Theosophical Encyclopedia

HPB and PHOTOGRAPHY - Sometimes A Thin Line Between Lunacy and Genius

LOUIS 1

Louis-Jacques-Mandé Daguerre (1787-1851) was a French artist and photographer, recognized for his invention of the eponymous daguerreotype process of photography. He became known as one of the fathers of photography

camera 

The Daguerreotype camera 

 

HPB and

The Daguerreotype camera captured the first ever picture of a human being, at Boulevard du Temple in Paris, in 1838.The patent was publicly announced on the 19th of August, 1839, when the French government presented the Daguerreotype process as a gift "free to the world". 1839 has since been the official birth year of photography.

[Following is  excerpt from: HPB’s Isis Unveiled, Vol. ll, pg. 619 – i.e. a footnote]

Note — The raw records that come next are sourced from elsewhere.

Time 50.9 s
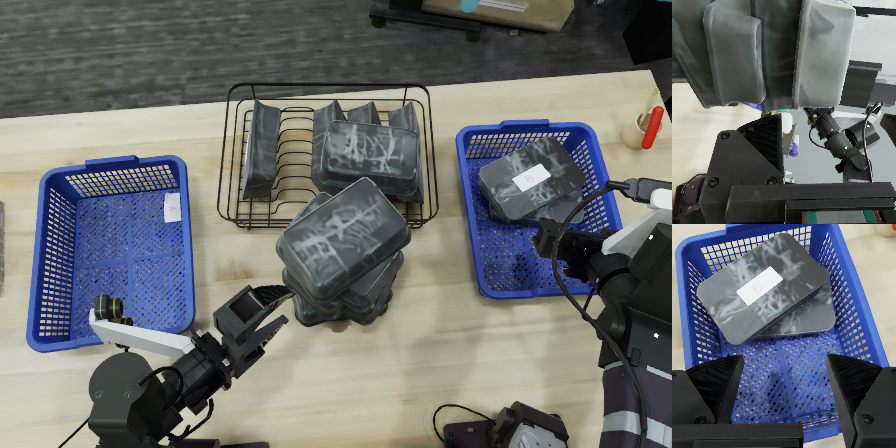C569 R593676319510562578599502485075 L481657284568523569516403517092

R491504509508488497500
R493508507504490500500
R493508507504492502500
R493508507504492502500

There was an anecdote current among Daguerre's friends between 1838 and 1840. At an evening party, Madame Daguerre, some two months previous to the introduction of the celebrated Daguerrean process to the Academie des Sciences, by Arago (January, 1839), had an earnest consultation with one of the medical celebrities of the day about her husband's mental condition. After explaining to the physician the numerous symptoms of what she believed to be her husband's mental aberration, she added, with tears in her eyes, that the greatest proof to her of Daguerre's insanity was his firm conviction that he would succeed in nailing his own shadow to the wall, or fixing it on magical metallic plates. The physician listened to the intelligence very attentively, and answered that he had himself observed in Daguerre lately the strongest symptoms of what, to his mind, was an undeniable proof of madness. He closed the conversation by firmly advising her to send her husband quietly and without delay to Bicetre, the well-known lunatic asylum. Two months later a profound interest was created in the world of art and science by the exhibition of a number of pictures taken by the new process. The shadows were fixed, after all, upon metallic plates, and the "lunatic" proclaimed the father of photography.